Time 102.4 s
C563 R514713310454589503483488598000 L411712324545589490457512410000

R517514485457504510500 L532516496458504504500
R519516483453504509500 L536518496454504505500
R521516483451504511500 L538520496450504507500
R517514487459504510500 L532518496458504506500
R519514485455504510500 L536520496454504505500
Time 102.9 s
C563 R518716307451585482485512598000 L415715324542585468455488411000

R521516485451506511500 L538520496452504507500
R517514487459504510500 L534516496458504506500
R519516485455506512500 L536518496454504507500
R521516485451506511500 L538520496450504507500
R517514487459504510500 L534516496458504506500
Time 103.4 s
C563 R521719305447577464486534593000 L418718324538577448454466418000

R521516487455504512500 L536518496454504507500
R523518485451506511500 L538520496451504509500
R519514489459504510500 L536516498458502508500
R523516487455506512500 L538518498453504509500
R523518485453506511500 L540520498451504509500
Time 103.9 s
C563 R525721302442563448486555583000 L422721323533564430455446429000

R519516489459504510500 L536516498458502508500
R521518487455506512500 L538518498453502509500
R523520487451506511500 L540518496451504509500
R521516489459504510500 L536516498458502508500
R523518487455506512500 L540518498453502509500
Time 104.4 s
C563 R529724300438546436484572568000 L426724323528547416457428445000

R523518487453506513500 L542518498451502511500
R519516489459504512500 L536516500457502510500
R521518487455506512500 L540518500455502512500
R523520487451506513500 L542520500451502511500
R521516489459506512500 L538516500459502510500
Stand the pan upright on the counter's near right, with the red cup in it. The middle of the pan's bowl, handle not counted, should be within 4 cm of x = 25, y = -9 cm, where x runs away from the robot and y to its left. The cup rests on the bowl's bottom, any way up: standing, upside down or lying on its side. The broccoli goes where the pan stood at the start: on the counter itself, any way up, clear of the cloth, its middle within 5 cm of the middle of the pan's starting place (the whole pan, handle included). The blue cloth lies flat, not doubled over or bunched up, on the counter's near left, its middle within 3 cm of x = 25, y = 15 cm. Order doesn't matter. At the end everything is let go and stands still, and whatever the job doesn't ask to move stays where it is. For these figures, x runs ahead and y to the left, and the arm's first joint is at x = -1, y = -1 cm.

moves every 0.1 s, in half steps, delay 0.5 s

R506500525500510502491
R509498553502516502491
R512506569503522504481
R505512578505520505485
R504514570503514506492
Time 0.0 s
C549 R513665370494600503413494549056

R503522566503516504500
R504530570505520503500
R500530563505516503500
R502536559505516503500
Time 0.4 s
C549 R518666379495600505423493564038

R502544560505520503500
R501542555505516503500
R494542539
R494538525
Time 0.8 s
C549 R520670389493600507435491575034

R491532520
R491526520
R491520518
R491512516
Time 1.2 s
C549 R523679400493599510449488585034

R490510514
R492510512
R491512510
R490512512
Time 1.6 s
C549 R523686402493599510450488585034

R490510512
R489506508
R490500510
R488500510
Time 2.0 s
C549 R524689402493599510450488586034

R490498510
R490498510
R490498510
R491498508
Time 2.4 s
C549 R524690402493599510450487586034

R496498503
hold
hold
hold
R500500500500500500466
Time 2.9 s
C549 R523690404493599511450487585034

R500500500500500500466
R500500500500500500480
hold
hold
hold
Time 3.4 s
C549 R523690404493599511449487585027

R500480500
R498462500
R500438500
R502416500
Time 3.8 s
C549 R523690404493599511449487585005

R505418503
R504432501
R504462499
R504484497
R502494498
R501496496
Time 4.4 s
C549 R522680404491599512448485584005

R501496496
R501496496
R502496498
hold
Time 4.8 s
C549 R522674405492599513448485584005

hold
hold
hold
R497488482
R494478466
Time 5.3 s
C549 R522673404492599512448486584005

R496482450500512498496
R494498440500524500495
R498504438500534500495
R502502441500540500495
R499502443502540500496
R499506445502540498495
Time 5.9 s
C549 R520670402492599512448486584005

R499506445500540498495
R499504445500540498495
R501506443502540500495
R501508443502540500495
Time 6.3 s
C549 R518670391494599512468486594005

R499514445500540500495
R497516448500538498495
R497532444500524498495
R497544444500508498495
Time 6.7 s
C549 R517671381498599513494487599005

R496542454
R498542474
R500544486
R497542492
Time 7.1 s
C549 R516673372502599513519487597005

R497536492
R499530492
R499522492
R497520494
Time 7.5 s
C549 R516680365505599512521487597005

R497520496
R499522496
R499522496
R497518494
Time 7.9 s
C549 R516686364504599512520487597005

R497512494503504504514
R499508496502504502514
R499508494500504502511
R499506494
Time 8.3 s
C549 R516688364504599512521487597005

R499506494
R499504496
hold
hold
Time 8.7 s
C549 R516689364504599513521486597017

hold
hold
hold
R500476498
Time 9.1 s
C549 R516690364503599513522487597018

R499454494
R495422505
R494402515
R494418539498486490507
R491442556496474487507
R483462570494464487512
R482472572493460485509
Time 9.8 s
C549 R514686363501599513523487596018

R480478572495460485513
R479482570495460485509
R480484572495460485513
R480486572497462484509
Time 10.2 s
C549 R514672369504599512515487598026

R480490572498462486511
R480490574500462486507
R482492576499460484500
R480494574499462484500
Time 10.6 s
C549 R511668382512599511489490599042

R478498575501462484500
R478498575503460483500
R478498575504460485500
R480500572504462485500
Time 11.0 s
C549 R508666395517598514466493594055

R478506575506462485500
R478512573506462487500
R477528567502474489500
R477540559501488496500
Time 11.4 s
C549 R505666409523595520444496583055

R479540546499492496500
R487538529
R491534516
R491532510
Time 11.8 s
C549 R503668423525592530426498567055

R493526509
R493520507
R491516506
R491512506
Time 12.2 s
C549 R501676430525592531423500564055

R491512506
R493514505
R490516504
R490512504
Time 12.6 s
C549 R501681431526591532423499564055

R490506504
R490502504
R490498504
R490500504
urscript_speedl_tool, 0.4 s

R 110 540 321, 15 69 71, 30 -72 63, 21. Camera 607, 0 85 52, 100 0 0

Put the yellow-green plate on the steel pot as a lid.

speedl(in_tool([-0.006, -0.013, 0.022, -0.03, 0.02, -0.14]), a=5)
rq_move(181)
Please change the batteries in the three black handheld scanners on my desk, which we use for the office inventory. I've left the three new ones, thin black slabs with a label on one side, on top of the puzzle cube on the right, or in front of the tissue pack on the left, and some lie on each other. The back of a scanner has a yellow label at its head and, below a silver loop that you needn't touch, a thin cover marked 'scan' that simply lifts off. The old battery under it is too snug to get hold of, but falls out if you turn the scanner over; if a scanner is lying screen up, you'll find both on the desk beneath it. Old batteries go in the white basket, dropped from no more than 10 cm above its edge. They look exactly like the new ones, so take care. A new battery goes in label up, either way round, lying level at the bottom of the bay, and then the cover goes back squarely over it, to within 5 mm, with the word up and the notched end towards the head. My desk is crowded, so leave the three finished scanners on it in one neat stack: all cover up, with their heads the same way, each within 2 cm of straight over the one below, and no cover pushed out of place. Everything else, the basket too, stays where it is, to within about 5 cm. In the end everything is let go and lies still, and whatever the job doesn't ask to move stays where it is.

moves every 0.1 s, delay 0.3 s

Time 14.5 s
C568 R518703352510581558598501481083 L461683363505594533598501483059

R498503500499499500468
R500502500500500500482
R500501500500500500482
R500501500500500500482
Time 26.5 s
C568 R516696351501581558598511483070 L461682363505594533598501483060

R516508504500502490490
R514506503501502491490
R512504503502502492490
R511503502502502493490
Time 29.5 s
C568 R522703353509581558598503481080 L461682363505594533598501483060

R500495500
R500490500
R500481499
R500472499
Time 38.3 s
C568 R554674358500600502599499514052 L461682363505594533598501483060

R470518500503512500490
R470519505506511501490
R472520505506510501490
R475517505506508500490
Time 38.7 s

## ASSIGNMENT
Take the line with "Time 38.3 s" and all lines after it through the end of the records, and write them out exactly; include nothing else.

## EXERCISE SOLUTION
Time 38.3 s
C568 R554674358500600502599499514052 L461682363505594533598501483060

R470518500503512500490
R470519505506511501490
R472520505506510501490
R475517505506508500490
Time 38.7 s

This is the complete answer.